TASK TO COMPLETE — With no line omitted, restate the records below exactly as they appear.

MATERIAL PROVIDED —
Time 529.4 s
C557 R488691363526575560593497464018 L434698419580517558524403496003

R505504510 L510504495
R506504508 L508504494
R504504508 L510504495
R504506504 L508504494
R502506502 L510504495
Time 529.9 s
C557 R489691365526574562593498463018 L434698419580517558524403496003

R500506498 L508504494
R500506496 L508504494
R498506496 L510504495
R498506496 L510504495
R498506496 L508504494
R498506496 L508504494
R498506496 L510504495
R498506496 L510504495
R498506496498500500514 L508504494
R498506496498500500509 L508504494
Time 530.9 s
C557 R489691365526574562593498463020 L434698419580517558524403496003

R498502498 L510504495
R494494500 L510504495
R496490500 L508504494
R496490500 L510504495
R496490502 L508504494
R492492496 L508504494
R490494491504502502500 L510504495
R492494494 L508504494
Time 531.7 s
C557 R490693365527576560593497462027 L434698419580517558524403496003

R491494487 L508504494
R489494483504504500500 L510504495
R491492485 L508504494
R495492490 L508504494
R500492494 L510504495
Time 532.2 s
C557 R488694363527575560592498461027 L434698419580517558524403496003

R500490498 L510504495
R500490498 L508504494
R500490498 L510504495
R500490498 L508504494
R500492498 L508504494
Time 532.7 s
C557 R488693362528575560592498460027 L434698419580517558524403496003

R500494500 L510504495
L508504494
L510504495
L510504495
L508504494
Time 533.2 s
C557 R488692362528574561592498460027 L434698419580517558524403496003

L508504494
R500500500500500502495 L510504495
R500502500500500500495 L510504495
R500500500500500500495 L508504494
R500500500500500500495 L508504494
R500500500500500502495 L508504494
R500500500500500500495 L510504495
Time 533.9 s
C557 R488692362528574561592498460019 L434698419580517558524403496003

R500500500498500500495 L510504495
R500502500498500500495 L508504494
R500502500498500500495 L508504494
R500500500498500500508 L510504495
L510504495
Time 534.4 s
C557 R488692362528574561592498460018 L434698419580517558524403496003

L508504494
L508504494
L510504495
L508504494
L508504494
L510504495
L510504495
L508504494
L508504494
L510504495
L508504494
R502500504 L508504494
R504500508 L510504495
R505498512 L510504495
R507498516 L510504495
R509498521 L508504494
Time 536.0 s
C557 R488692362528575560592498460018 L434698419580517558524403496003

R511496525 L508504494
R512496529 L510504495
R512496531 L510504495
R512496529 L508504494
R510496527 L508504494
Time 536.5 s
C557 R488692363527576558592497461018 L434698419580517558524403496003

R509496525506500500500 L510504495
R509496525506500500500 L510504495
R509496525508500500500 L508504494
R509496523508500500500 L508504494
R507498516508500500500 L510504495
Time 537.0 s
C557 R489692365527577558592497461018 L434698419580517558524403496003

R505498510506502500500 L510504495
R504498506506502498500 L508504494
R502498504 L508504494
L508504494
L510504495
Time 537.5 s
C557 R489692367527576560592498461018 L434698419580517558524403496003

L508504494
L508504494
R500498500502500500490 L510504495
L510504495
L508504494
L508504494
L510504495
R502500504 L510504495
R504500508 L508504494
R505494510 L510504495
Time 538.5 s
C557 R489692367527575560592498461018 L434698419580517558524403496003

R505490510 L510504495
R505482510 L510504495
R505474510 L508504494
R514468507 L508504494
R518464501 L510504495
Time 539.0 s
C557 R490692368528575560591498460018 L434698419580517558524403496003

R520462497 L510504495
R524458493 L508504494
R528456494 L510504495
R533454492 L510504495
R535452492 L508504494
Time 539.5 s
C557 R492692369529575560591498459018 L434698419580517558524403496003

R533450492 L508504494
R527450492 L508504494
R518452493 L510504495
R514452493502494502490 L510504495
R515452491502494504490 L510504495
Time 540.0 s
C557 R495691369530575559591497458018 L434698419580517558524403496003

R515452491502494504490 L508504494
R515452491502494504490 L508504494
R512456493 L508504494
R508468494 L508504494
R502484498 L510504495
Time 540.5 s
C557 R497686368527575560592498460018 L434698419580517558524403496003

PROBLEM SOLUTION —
Time 529.4 s
C557 R488691363526575560593497464018 L434698419580517558524403496003

R505504510 L510504495
R506504508 L508504494
R504504508 L510504495
R504506504 L508504494
R502506502 L510504495
Time 529.9 s
C557 R489691365526574562593498463018 L434698419580517558524403496003

R500506498 L508504494
R500506496 L508504494
R498506496 L510504495
R498506496 L510504495
R498506496 L508504494
R498506496 L508504494
R498506496 L510504495
R498506496 L510504495
R498506496498500500514 L508504494
R498506496498500500509 L508504494
Time 530.9 s
C557 R489691365526574562593498463020 L434698419580517558524403496003

R498502498 L510504495
R494494500 L510504495
R496490500 L508504494
R496490500 L510504495
R496490502 L508504494
R492492496 L508504494
R490494491504502502500 L510504495
R492494494 L508504494
Time 531.7 s
C557 R490693365527576560593497462027 L434698419580517558524403496003

R491494487 L508504494
R489494483504504500500 L510504495
R491492485 L508504494
R495492490 L508504494
R500492494 L510504495
Time 532.2 s
C557 R488694363527575560592498461027 L434698419580517558524403496003

R500490498 L510504495
R500490498 L508504494
R500490498 L510504495
R500490498 L508504494
R500492498 L508504494
Time 532.7 s
C557 R488693362528575560592498460027 L434698419580517558524403496003

R500494500 L510504495
L508504494
L510504495
L510504495
L508504494
Time 533.2 s
C557 R488692362528574561592498460027 L434698419580517558524403496003

L508504494
R500500500500500502495 L510504495
R500502500500500500495 L510504495
R500500500500500500495 L508504494
R500500500500500500495 L508504494
R500500500500500502495 L508504494
R500500500500500500495 L510504495
Time 533.9 s
C557 R488692362528574561592498460019 L434698419580517558524403496003

R500500500498500500495 L510504495
R500502500498500500495 L508504494
R500502500498500500495 L508504494
R500500500498500500508 L510504495
L510504495
Time 534.4 s
C557 R488692362528574561592498460018 L434698419580517558524403496003

L508504494
L508504494
L510504495
L508504494
L508504494
L510504495
L510504495
L508504494
L508504494
L510504495
L508504494
R502500504 L508504494
R504500508 L510504495
R505498512 L510504495
R507498516 L510504495
R509498521 L508504494
Time 536.0 s
C557 R488692362528575560592498460018 L434698419580517558524403496003

R511496525 L508504494
R512496529 L510504495
R512496531 L510504495
R512496529 L508504494
R510496527 L508504494
Time 536.5 s
C557 R488692363527576558592497461018 L434698419580517558524403496003

R509496525506500500500 L510504495
R509496525506500500500 L510504495
R509496525508500500500 L508504494
R509496523508500500500 L508504494
R507498516508500500500 L510504495
Time 537.0 s
C557 R489692365527577558592497461018 L434698419580517558524403496003

R505498510506502500500 L510504495
R504498506506502498500 L508504494
R502498504 L508504494
L508504494
L510504495
Time 537.5 s
C557 R489692367527576560592498461018 L434698419580517558524403496003

L508504494
L508504494
R500498500502500500490 L510504495
L510504495
L508504494
L508504494
L510504495
R502500504 L510504495
R504500508 L508504494
R505494510 L510504495
Time 538.5 s
C557 R489692367527575560592498461018 L434698419580517558524403496003

R505490510 L510504495
R505482510 L510504495
R505474510 L508504494
R514468507 L508504494
R518464501 L510504495
Time 539.0 s
C557 R490692368528575560591498460018 L434698419580517558524403496003

R520462497 L510504495
R524458493 L508504494
R528456494 L510504495
R533454492 L510504495
R535452492 L508504494
Time 539.5 s
C557 R492692369529575560591498459018 L434698419580517558524403496003

R533450492 L508504494
R527450492 L508504494
R518452493 L510504495
R514452493502494502490 L510504495
R515452491502494504490 L510504495
Time 540.0 s
C557 R495691369530575559591497458018 L434698419580517558524403496003

R515452491502494504490 L508504494
R515452491502494504490 L508504494
R512456493 L508504494
R508468494 L508504494
R502484498 L510504495
Time 540.5 s
C557 R497686368527575560592498460018 L434698419580517558524403496003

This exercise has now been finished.